Per chi si occupa di arte è innegabile come il pensiero giudaico e cristiano sia un fattore fondamentale della nostra civiltà, così come quello greco-latino. In Letteratura (ma anche nel cinema) sembra però che le cose non stiano così. Non ne faccio una questione di fede (altri l'hanno fatto, come Igor Stravinskij a proposito della musica sacra, che per lui era tutta la musica) ma soltanto di conoscenza. Come per parlare di Giotto, Michelangelo, Rembrandt è necessario conoscere il cristianesimo in tutte le sue versioni, così a me pare ugualmente necessario per poter parlare non solo di Dante o del Tasso o di Dostoevskij ma di molti autori moderni e «laici», non fosse altro che per la centralità dei simboli cristiani nella simbologia occidentale, da Ibsen a Rimbaud fino a Pasolini. E a Graham Greene.

Sembra insomma che un intellettuale di questi giorni ritenga la conoscenza di queste cose ininfluente al fine di sviluppare un discorso completo sulla Letteratura. Si ritiene essenziale conoscere Omero, Platone ed Eschilo ma non il Genesi, i Profeti o i Salmi. Il Vangelo è sconosciuto a molti, che spesso però si sentono autorizzati a parlarne. Ah, questi «cattolici», ma cosa vogliono?

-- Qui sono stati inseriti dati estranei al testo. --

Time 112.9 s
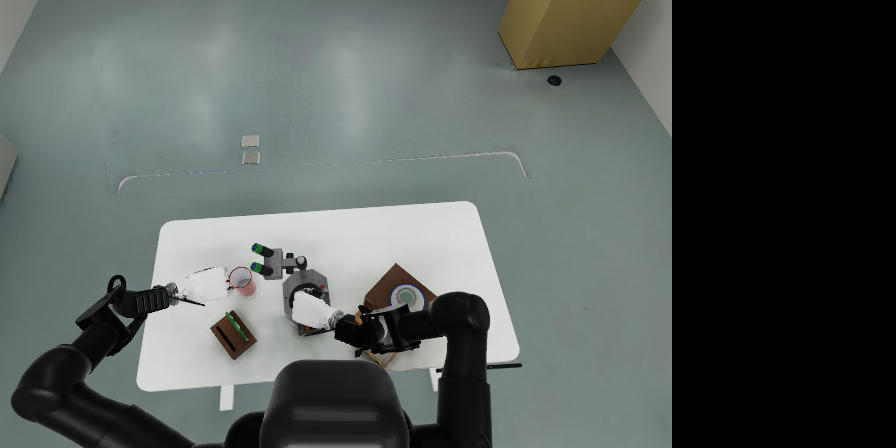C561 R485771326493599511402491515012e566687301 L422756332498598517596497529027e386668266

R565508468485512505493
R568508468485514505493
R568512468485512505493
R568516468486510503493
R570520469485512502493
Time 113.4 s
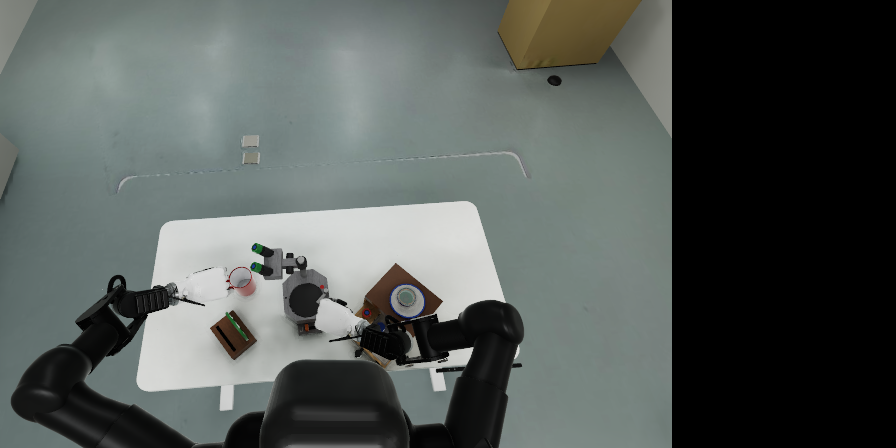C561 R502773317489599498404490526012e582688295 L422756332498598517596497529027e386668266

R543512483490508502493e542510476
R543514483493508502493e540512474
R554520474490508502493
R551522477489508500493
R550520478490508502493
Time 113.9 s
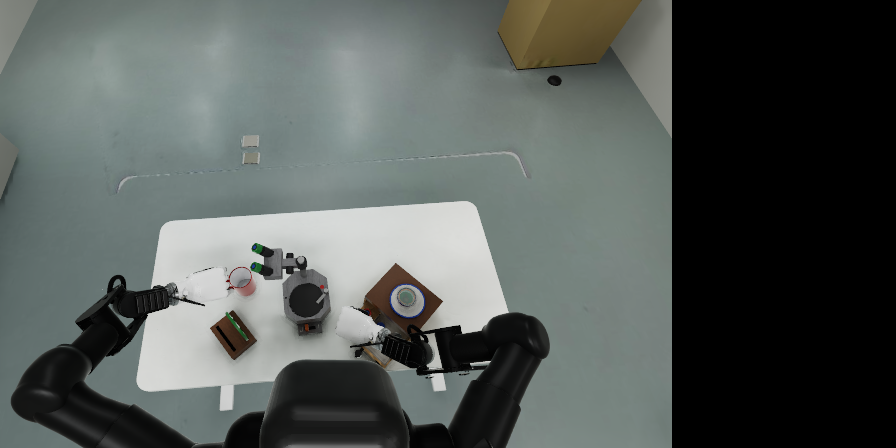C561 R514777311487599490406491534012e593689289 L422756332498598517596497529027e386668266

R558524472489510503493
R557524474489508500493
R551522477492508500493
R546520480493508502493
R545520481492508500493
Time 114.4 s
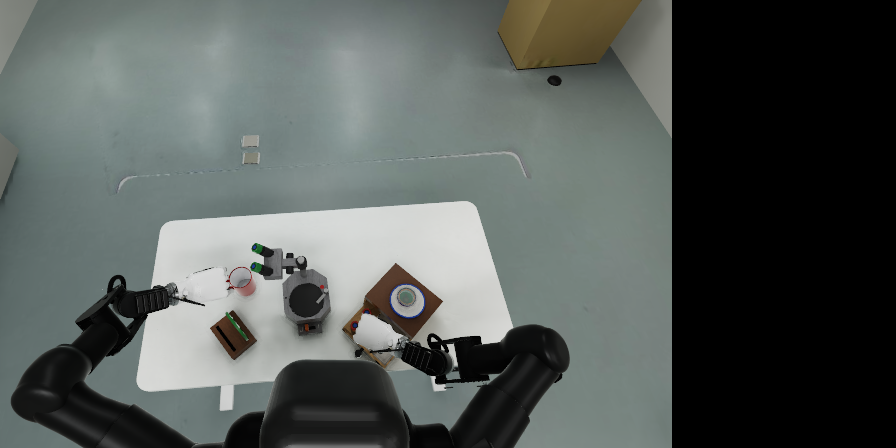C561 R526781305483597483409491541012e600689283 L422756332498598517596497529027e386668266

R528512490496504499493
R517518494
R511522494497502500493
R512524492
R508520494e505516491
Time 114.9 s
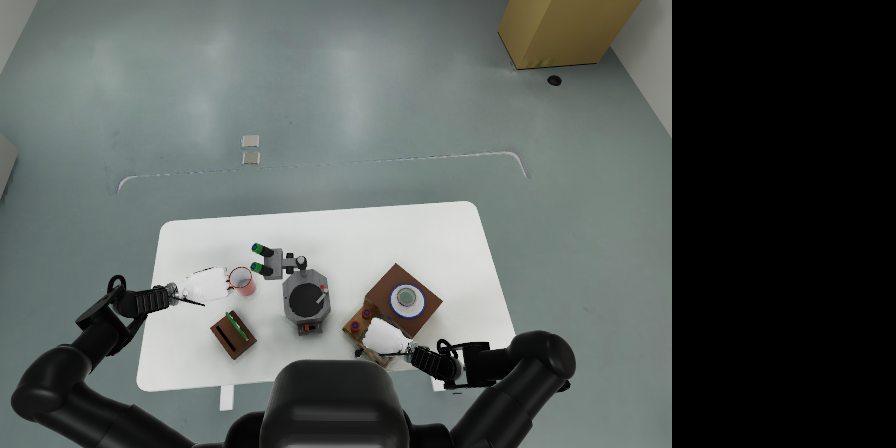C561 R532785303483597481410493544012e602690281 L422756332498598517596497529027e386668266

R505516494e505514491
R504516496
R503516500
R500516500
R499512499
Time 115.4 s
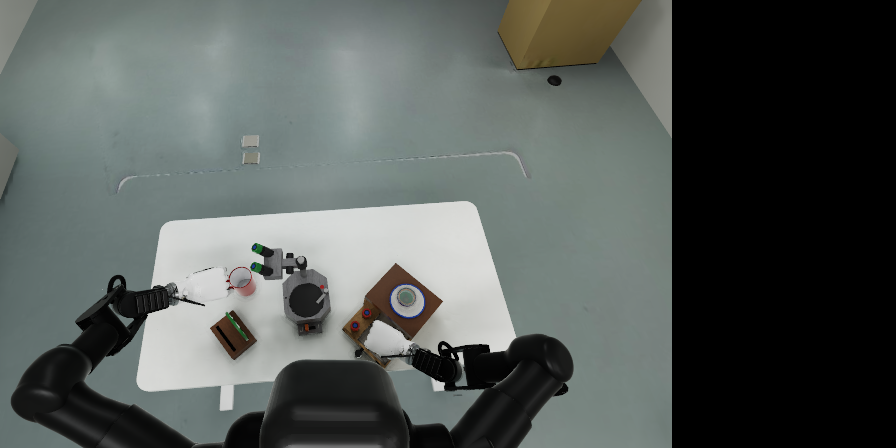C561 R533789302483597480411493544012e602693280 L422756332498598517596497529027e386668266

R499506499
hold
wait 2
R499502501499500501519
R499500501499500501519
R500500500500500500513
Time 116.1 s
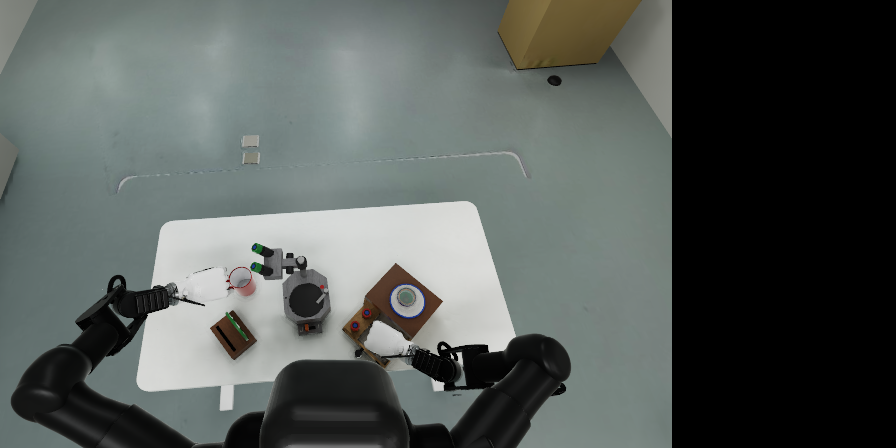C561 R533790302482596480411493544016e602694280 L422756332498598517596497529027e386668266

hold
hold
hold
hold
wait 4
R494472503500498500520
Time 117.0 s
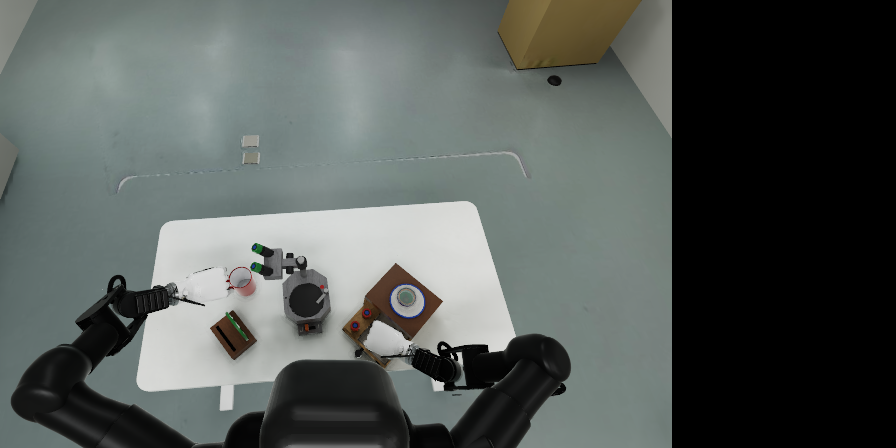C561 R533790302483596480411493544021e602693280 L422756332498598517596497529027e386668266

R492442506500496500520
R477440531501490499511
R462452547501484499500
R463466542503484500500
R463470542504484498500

Io non rivendico più spazio per il cristianesimo e per un'interpretazione cristiana della Letteratura. Penso però che l'attuale disistima sia quanto di meno laico si possa immaginare. Una cultura è laica quando non discrimina, quando ha la semplicità e la lucidità di considerare ogni fattore, ogni aspetto, ogni posizione necessaria alla comprensione, senza stabilire previ diritti di cittadinanza. Mi limito a osservare che questo in Italia non accade se non al chiuso di una cultura «cattolica» e dei suoi strumenti di diffusione, che spesso però si fermano su posizioni rivendicative o «aperturiste» a oltranza. Qui però non si rivendica niente, né si apre a niente.

Si esprime soltanto, contro il pericolo dell'ignoranza, la necessità di conoscere ciò di cui si parla, specialmente quando - come nel caso di Graham Greene - parlarne è necessario.